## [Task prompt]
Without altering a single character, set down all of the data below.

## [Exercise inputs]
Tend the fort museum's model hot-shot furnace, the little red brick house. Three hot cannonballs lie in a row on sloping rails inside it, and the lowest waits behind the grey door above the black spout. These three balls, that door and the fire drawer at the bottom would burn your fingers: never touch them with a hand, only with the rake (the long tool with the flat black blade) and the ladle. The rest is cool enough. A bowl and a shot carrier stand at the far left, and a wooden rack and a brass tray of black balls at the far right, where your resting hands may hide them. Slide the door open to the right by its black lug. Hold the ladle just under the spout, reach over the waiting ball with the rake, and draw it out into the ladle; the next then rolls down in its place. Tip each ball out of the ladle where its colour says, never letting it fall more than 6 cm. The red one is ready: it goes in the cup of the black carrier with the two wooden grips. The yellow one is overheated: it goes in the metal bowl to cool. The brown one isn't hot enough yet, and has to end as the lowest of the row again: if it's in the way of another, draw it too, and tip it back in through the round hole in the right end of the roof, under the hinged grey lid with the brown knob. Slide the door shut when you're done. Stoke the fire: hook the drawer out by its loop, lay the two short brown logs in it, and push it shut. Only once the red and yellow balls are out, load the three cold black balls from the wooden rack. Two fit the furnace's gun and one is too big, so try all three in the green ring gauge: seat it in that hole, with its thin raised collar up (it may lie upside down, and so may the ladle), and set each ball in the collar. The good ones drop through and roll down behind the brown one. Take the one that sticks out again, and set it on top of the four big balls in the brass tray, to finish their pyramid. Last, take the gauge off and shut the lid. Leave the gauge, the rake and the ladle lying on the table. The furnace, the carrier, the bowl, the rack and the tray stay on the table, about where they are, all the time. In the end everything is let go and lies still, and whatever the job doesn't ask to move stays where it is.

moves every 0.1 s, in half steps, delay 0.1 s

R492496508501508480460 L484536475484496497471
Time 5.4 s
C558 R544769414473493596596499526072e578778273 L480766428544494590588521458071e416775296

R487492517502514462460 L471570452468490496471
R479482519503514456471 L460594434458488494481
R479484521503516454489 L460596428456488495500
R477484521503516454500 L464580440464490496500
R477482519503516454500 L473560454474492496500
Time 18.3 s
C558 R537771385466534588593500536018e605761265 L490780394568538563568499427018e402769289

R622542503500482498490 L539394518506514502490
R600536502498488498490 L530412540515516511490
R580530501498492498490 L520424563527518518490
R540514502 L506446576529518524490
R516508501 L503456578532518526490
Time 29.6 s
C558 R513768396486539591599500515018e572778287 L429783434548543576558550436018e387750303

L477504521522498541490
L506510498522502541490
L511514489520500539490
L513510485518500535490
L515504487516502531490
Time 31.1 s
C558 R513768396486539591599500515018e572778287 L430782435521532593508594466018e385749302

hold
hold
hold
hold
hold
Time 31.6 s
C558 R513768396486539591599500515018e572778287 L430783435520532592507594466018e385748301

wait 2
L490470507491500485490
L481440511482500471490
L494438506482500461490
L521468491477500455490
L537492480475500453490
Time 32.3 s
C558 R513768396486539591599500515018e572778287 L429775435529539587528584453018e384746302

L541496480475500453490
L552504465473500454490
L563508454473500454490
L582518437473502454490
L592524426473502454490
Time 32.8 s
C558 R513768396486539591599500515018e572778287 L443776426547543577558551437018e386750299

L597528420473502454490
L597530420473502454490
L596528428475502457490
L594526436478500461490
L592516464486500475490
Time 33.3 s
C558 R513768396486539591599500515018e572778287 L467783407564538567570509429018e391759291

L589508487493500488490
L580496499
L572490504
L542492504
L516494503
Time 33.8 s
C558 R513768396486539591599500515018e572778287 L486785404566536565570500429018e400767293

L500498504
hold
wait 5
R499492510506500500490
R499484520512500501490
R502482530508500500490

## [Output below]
Tend the fort museum's model hot-shot furnace, the little red brick house. Three hot cannonballs lie in a row on sloping rails inside it, and the lowest waits behind the grey door above the black spout. These three balls, that door and the fire drawer at the bottom would burn your fingers: never touch them with a hand, only with the rake (the long tool with the flat black blade) and the ladle. The rest is cool enough. A bowl and a shot carrier stand at the far left, and a wooden rack and a brass tray of black balls at the far right, where your resting hands may hide them. Slide the door open to the right by its black lug. Hold the ladle just under the spout, reach over the waiting ball with the rake, and draw it out into the ladle; the next then rolls down in its place. Tip each ball out of the ladle where its colour says, never letting it fall more than 6 cm. The red one is ready: it goes in the cup of the black carrier with the two wooden grips. The yellow one is overheated: it goes in the metal bowl to cool. The brown one isn't hot enough yet, and has to end as the lowest of the row again: if it's in the way of another, draw it too, and tip it back in through the round hole in the right end of the roof, under the hinged grey lid with the brown knob. Slide the door shut when you're done. Stoke the fire: hook the drawer out by its loop, lay the two short brown logs in it, and push it shut. Only once the red and yellow balls are out, load the three cold black balls from the wooden rack. Two fit the furnace's gun and one is too big, so try all three in the green ring gauge: seat it in that hole, with its thin raised collar up (it may lie upside down, and so may the ladle), and set each ball in the collar. The good ones drop through and roll down behind the brown one. Take the one that sticks out again, and set it on top of the four big balls in the brass tray, to finish their pyramid. Last, take the gauge off and shut the lid. Leave the gauge, the rake and the ladle lying on the table. The furnace, the carrier, the bowl, the rack and the tray stay on the table, about where they are, all the time. In the end everything is let go and lies still, and whatever the job doesn't ask to move stays where it is.

moves every 0.1 s, in half steps, delay 0.1 s

R492496508501508480460 L484536475484496497471
Time 5.4 s
C558 R544769414473493596596499526072e578778273 L480766428544494590588521458071e416775296

R487492517502514462460 L471570452468490496471
R479482519503514456471 L460594434458488494481
R479484521503516454489 L460596428456488495500
R477484521503516454500 L464580440464490496500
R477482519503516454500 L473560454474492496500
Time 18.3 s
C558 R537771385466534588593500536018e605761265 L490780394568538563568499427018e402769289

R622542503500482498490 L539394518506514502490
R600536502498488498490 L530412540515516511490
R580530501498492498490 L520424563527518518490
R540514502 L506446576529518524490
R516508501 L503456578532518526490
Time 29.6 s
C558 R513768396486539591599500515018e572778287 L429783434548543576558550436018e387750303

L477504521522498541490
L506510498522502541490
L511514489520500539490
L513510485518500535490
L515504487516502531490
Time 31.1 s
C558 R513768396486539591599500515018e572778287 L430782435521532593508594466018e385749302

hold
hold
hold
hold
hold
Time 31.6 s
C558 R513768396486539591599500515018e572778287 L430783435520532592507594466018e385748301

wait 2
L490470507491500485490
L481440511482500471490
L494438506482500461490
L521468491477500455490
L537492480475500453490
Time 32.3 s
C558 R513768396486539591599500515018e572778287 L429775435529539587528584453018e384746302

L541496480475500453490
L552504465473500454490
L563508454473500454490
L582518437473502454490
L592524426473502454490
Time 32.8 s
C558 R513768396486539591599500515018e572778287 L443776426547543577558551437018e386750299

L597528420473502454490
L597530420473502454490
L596528428475502457490
L594526436478500461490
L592516464486500475490
Time 33.3 s
C558 R513768396486539591599500515018e572778287 L467783407564538567570509429018e391759291

L589508487493500488490
L580496499
L572490504
L542492504
L516494503
Time 33.8 s
C558 R513768396486539591599500515018e572778287 L486785404566536565570500429018e400767293

L500498504
hold
wait 5
R499492510506500500490
R499484520512500501490
R502482530508500500490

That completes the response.